Retrovirology (May 2005)

APOBEC3G targets human T-cell leukemia virus type 1

  • Imada Kazunori,
  • Hishizawa Masakatsu,
  • Abudu Aierkin,
  • Kobayashi Masayuki,
  • Shirakawa Kotaro,
  • Takaori-Kondo Akifumi,
  • Sasada Amane,
  • Tanaka Yuetsu,
  • Uchiyama Takashi

DOI
https://doi.org/10.1186/1742-4690-2-32
Journal volume & issue
Vol. 2, no. 1
p. 32

Abstract

Read online

Abstract Background Apolipoprotein B mRNA-editing enzyme-catalytic polypeptide-like 3G (APOBEC3G) is a host cellular protein with a broad antiviral activity. It inhibits infectivitiy of a wide variety of retroviruses by deaminating deoxycytidine (dC) into deoxyuridine (dU) in newly synthesized minus strand DNA, resulting in G-to-A hypermutation of the viral plus strand DNA. To clarify the mechanism of its function, we have examined the antiviral activity of APOBEC3G on human T-cell leukemia virus type 1 (HTLV-1), the first identified human retrovirus.
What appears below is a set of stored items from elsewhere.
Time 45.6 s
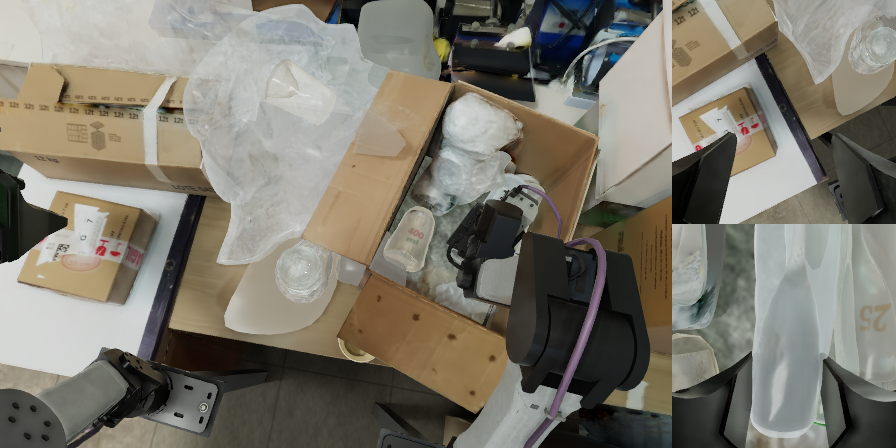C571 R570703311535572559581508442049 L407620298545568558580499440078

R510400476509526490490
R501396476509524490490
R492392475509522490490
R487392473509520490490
Results In this study, we have demonstrated that overexpressed as well as endogenous APOBEC3G were incorporated into HTLV-1 virions and that APOBEC3G inhibited the infection of HTLV-1. Interestingly, several inactive mutants of APOBEC3G also inhibited HTLV-1 and no G-to-A hypermutation was induced by APOBEC3G in HTLV-1 genome. Furthermore, we introduced the human immunodeficiency virus type 1 (HIV-1) vif gene into HTLV-1 producing cell line, MT-2, to antagonize APOBEC3G by reducing its intracellular expression and virion incorporation, which resulted in upregulation of the infectivity of produced viruses. Conclusion APOBEC3G is incorporated into HTLV-1 virions and inhibits the infection of HTLV-1 without exerting its cytidine deaminase activity. These results suggest that APOBEC3G might act on HTLV-1 through different mechanisms from that on HIV-1 and contribute to the unique features of HTLV-1 infection and transmission.